И, прежде чем тетка успела обрушиться на него с обвинениями в богохульстве, он резко распахнул дверь и выскочил на залитое ярким солнечным светом крыльцо, забыв и шляпу, и трость, на которую всегда опирался при ходьбе.

В церкви звонил колокол. Один–единственный. И Эрнесту с его растревоженной душой этот звон показался похоронным.

– Мистер Пик, это вы? Погодите же, мистер Пик!

Голос был тихий, смущенный. Эрнест тряхнул головой, постепенно приходя в себя. Он стоял, опираясь о стену, отделявшую храмовый двор от домика священника. Колокол наконец звонить перестал. Прямо перед Эрнестом стояла тоненькая девушка. Широкие поля шляпы закрывали от солнца ее лицо. На ней было простенькое платьице из темно–серой материи – того же цвета, что и ее большие, полные тревоги глаза.

Хотя в данный момент Эрнеста больше всего занимал вопрос, не плакал ли он в полный голос – он знал, что с ним такое порой случается, – все же рука его машинально поднялась к полям несуществующей шляпы.

– Доброе утро, мисс Поллок, – выдавил он наконец. – Простите, если я вас напугал…

– Ничуть вы меня не напугали. Я просто решила тут прогуляться, пока дедушка доводит до ума свою проповедь.

Страстно желая стереть дурное впечатление, которое он, возможно, произвел на эту милую девушку, он пробормотал:

– Боюсь, вы уже догадались, что меня, к сожалению, в церкви не будет и послушать проповедь вашего дедушки я не смогу. Видите ли, я только что пытался объяснить своей тетке, что… потерял всякую веру в любящего, всепрощающего и всезнающего Бога, увидев, что Он позволил сотворить там, где я побывал!

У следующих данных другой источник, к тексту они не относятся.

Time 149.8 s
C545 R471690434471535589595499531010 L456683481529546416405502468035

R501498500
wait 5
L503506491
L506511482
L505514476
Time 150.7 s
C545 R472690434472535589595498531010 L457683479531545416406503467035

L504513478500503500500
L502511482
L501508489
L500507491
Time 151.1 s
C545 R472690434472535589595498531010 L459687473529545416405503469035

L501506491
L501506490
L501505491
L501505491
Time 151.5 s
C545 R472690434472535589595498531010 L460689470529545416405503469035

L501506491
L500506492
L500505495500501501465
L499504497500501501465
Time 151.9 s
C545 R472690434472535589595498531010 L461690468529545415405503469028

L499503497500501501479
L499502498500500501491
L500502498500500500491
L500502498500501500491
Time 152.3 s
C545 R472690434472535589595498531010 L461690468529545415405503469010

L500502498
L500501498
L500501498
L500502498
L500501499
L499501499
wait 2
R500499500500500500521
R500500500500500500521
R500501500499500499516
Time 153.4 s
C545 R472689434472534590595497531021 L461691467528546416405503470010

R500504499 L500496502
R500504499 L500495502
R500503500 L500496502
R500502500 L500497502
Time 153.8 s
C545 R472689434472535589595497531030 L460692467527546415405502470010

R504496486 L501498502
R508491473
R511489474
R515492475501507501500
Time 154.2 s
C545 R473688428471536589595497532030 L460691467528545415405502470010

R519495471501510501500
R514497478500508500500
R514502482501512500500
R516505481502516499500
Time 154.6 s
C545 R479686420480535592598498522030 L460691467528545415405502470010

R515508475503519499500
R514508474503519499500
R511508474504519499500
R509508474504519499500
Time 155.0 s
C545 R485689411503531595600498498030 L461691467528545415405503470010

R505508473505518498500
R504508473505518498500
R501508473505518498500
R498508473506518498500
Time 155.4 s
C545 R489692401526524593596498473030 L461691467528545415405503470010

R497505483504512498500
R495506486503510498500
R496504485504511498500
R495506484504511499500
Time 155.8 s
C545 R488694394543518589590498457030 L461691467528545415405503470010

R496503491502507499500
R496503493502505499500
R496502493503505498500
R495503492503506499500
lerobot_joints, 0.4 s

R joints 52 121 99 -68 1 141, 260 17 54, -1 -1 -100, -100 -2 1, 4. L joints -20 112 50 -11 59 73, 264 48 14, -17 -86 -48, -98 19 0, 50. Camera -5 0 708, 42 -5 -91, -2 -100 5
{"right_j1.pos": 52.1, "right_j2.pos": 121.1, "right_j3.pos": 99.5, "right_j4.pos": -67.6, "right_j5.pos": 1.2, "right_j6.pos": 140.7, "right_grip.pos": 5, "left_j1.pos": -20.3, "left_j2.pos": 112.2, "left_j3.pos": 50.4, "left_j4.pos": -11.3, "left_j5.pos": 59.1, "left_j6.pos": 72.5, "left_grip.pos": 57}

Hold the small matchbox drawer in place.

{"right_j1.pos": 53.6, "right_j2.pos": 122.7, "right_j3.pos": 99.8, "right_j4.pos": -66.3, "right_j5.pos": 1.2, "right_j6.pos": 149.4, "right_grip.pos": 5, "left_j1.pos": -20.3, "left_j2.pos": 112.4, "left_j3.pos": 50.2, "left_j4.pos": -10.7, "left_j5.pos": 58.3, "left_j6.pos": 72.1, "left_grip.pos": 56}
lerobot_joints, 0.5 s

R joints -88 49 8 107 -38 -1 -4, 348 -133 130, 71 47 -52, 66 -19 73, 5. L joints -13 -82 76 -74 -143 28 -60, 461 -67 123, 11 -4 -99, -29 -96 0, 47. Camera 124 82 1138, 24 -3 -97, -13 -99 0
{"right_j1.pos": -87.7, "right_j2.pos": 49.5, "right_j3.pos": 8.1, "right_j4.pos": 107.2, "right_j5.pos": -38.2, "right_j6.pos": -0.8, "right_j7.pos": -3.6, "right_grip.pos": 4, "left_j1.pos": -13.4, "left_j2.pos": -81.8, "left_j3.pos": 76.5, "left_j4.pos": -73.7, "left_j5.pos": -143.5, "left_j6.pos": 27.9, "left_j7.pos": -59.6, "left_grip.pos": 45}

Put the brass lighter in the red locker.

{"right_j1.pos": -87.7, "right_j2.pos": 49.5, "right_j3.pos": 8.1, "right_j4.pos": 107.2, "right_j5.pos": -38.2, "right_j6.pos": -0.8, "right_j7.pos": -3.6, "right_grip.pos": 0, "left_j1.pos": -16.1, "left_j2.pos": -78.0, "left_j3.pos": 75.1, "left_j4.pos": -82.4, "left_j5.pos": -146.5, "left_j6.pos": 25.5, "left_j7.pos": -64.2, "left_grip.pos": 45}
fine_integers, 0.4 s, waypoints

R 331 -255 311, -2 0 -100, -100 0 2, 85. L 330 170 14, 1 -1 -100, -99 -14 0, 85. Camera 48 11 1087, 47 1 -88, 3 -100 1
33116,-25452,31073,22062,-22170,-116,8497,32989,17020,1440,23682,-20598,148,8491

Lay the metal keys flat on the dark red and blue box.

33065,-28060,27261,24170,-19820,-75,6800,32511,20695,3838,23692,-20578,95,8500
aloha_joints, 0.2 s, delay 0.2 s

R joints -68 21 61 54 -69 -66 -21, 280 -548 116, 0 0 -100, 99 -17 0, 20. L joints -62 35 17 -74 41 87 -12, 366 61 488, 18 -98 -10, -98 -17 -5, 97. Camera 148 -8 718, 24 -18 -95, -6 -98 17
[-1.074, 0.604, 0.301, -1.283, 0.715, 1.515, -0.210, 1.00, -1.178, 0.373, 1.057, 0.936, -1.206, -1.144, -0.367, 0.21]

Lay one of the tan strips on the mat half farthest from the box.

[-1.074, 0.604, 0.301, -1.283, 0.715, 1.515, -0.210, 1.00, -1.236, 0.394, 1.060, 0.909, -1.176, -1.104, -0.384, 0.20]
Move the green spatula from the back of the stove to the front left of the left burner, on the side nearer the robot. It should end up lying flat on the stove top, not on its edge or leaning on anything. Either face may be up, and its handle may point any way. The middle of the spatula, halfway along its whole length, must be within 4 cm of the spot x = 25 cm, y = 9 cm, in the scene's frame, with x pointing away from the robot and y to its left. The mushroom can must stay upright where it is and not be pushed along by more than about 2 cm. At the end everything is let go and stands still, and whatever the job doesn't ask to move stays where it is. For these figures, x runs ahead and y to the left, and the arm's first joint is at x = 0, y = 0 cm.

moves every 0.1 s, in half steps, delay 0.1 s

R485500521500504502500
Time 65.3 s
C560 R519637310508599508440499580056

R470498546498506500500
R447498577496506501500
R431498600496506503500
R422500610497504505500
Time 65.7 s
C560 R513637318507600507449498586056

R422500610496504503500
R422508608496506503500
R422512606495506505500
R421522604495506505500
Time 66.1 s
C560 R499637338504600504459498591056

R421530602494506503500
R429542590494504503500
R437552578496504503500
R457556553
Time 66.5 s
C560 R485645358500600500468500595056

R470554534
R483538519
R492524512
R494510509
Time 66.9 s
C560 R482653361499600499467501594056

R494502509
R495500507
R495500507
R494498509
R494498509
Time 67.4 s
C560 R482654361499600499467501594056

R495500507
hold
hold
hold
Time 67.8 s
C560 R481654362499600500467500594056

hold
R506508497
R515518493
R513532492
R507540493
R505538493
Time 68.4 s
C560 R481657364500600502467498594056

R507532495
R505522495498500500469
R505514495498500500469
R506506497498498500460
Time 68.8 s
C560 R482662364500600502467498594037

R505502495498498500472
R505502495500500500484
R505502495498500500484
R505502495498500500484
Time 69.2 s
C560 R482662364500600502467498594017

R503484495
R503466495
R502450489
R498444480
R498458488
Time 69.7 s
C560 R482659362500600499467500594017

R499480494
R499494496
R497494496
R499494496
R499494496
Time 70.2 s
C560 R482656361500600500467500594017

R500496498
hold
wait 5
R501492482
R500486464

Чувствуя, что бормочет нечто уж и вовсе несусветное, Эрнест умолк на полуслове, с удивлением и невероятным облегчением заметив, что мисс Поллок и не думает на него обижаться. Мало того, она сказала:

– Да, это я хорошо понимаю! Джеральд, мой жених, говорил примерно то же, когда приезжал в отпуск…

«Да! – подумал Эрнест. – О Джеральде я уже слышал. Убит в боях… под Камбре. Кажется, танкист».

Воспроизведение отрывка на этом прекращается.